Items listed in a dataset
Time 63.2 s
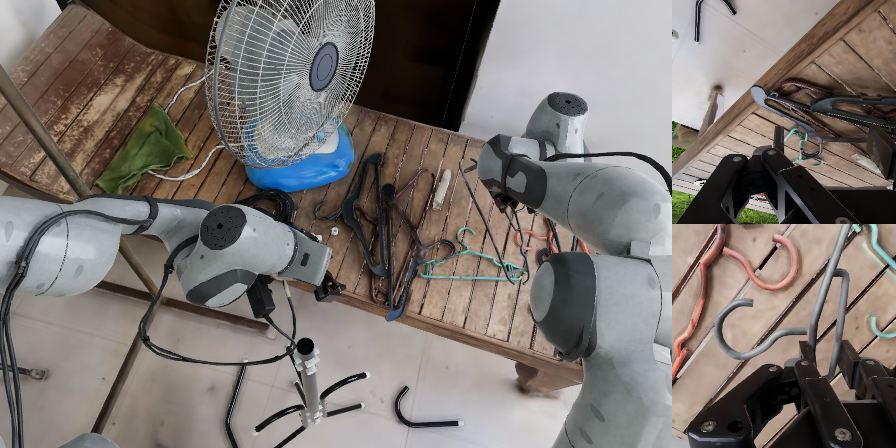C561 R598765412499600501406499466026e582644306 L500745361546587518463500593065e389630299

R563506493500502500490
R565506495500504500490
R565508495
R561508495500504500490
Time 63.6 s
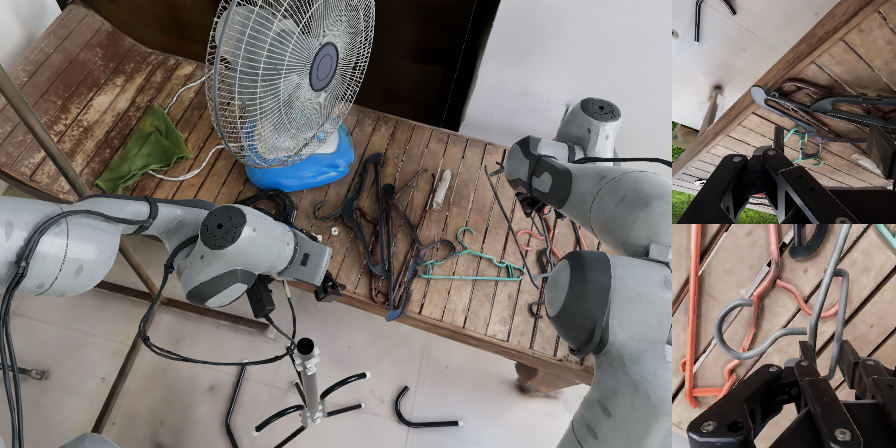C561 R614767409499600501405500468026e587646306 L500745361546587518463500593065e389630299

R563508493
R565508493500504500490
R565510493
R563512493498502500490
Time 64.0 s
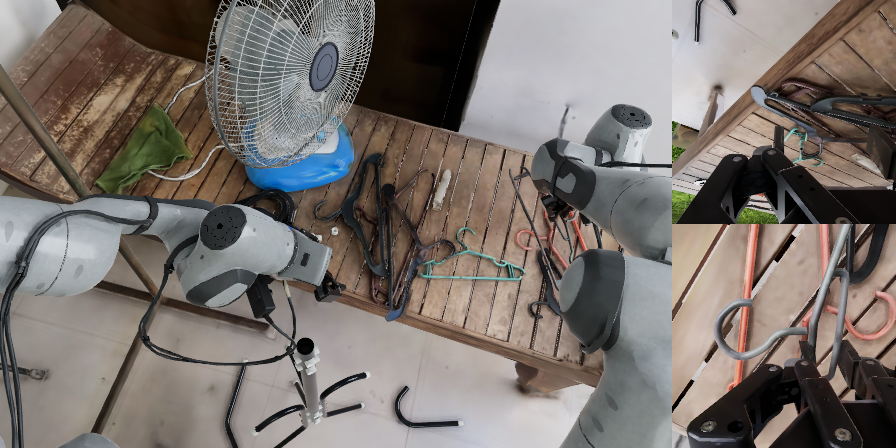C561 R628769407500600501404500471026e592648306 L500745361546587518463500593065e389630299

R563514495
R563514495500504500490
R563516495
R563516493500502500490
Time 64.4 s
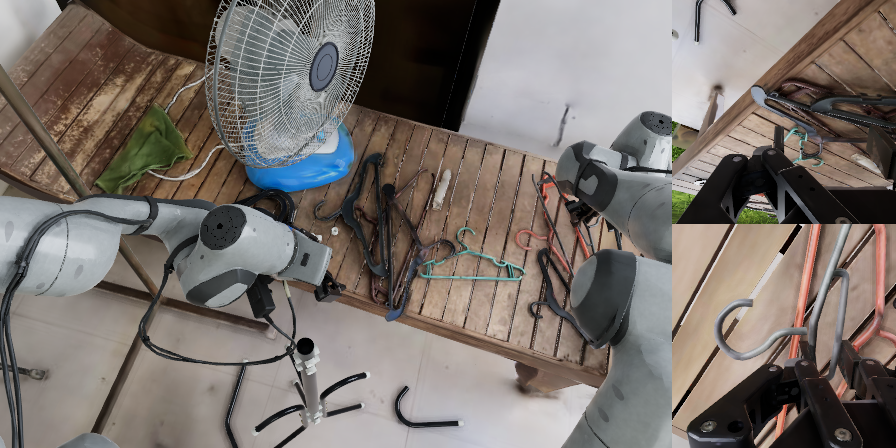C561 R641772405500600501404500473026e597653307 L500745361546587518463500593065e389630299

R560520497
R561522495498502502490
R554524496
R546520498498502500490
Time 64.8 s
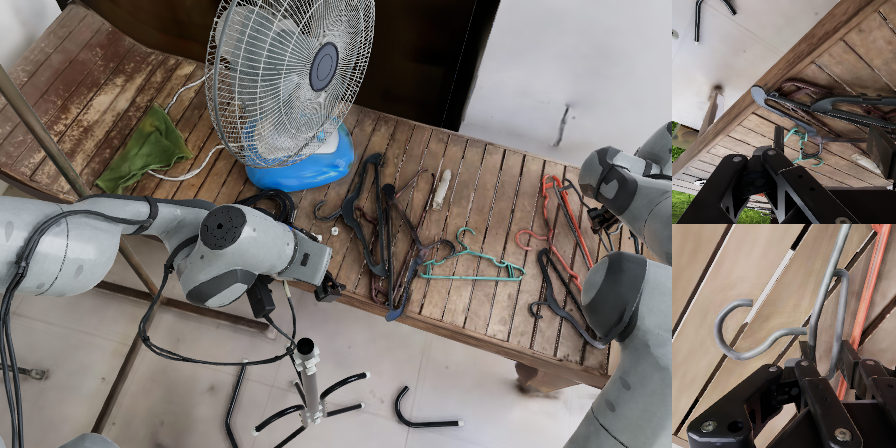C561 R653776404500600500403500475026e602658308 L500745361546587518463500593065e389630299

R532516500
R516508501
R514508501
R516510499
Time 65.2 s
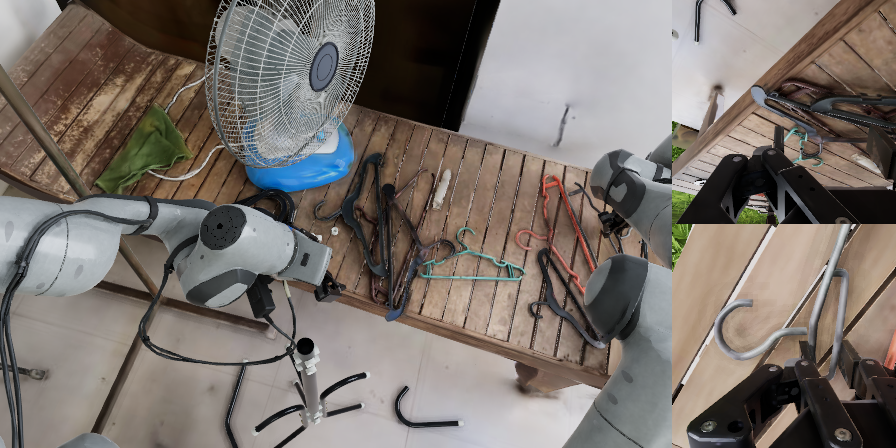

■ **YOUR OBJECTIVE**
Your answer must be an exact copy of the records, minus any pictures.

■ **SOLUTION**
Time 63.2 s
C561 R598765412499600501406499466026e582644306 L500745361546587518463500593065e389630299

R563506493500502500490
R565506495500504500490
R565508495
R561508495500504500490
Time 63.6 s
C561 R614767409499600501405500468026e587646306 L500745361546587518463500593065e389630299

R563508493
R565508493500504500490
R565510493
R563512493498502500490
Time 64.0 s
C561 R628769407500600501404500471026e592648306 L500745361546587518463500593065e389630299

R563514495
R563514495500504500490
R563516495
R563516493500502500490
Time 64.4 s
C561 R641772405500600501404500473026e597653307 L500745361546587518463500593065e389630299

R560520497
R561522495498502502490
R554524496
R546520498498502500490
Time 64.8 s
C561 R653776404500600500403500475026e602658308 L500745361546587518463500593065e389630299

R532516500
R516508501
R514508501
R516510499
Time 65.2 s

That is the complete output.